Au-delà de la signature de l’accord, il reste à voir si les termes du règlement seront pleinement honorés ou si les mineurs devront, au contraire, poursuivre leur combat pour un salaire décent.

D’après les employeurs, le précédent établi à Lonmin pourrait se propager à l’ensemble d’un secteur déjà pressuré par des coûts de main-d’œuvre peu compétitifs.

« Il faut espérer que les effets de contagion soient aussi limités que possible. La difficulté réside dans le précédent qui risque d’être établi », a dit un cadre supérieur de l’industrie au Financial Times.

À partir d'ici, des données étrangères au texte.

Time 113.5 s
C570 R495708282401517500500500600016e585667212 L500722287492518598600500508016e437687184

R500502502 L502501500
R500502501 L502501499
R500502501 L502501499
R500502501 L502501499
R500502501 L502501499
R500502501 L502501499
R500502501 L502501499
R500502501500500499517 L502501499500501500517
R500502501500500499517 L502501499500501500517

Les pertes économiques dues aux grèves et aux conflits pourraient, cependant, s’avérer encore plus lourdes.

Lundi dernier, le président sud-africain Jacob Zuma a appelé à une résolution rapide, avertissant que le coût du conflit industriel pour la plus importante économie africaine se chiffrait déjà à près d’un demi-milliard de dollars.

Au-delà de l’Afrique du Sud

À l’heure qu’il est, une autre lutte tout aussi significative et pourtant différente est en train de se livrer dans un pays également riche en ressources minières, la Bolivie.

Mardi dernier, un mineur a été tué et neuf autres blessés au cours d’une marche organisée par les coopératives minières de l’État, à La Paz.

Des bâtons de dynamite ont été lancés contre la section syndicale d’El Prado, atteignant de plein fouet un mineur répondant au nom d’Hector Choque.

Celui-ci est resté dans le coma plusieurs heures avant de succomber à ses blessures, d’après l’agence de presse espagnole EFE.

L’attaque contre la section syndicale est survenue alors que 17.000 mineurs « indépendants » manifestaient à La Paz.

Cet attentat a pour toile de fond un différend concernant le contrôle de la mine d’étain et de zinc de Colquiri, nationalisée en juin dernier par le gouvernement socialiste d’Evo Morales.

La mine avait été privatisée et vendue au géant minier suisse Glencore.

Les mineurs des coopératives revendiquent le contrôle d’une section lucrative de la mine de Colquiri, située à approximativement 250 kilomètres de La Paz. Cependant, les mineurs de l’État ont occupé le site pour bloquer l’accès aux coopératives.

Plus de 200 policiers anti-émeute ont été déployés autour du bureau syndical et ont tiré des bombes lacrymogènes pour disperser la foule.

Le vice-ministre de l’Intérieur, Jorge Perez, a évoqué la mort d’un « camarade mineur » et a dénoncé« les heurts et l’intransigeance » des manifestants, appelant les deux parties à s’asseoir avec les responsables du gouvernement pour amorcer des pourparlers de réconciliation.

 

Cet article a été traduit de l'anglais.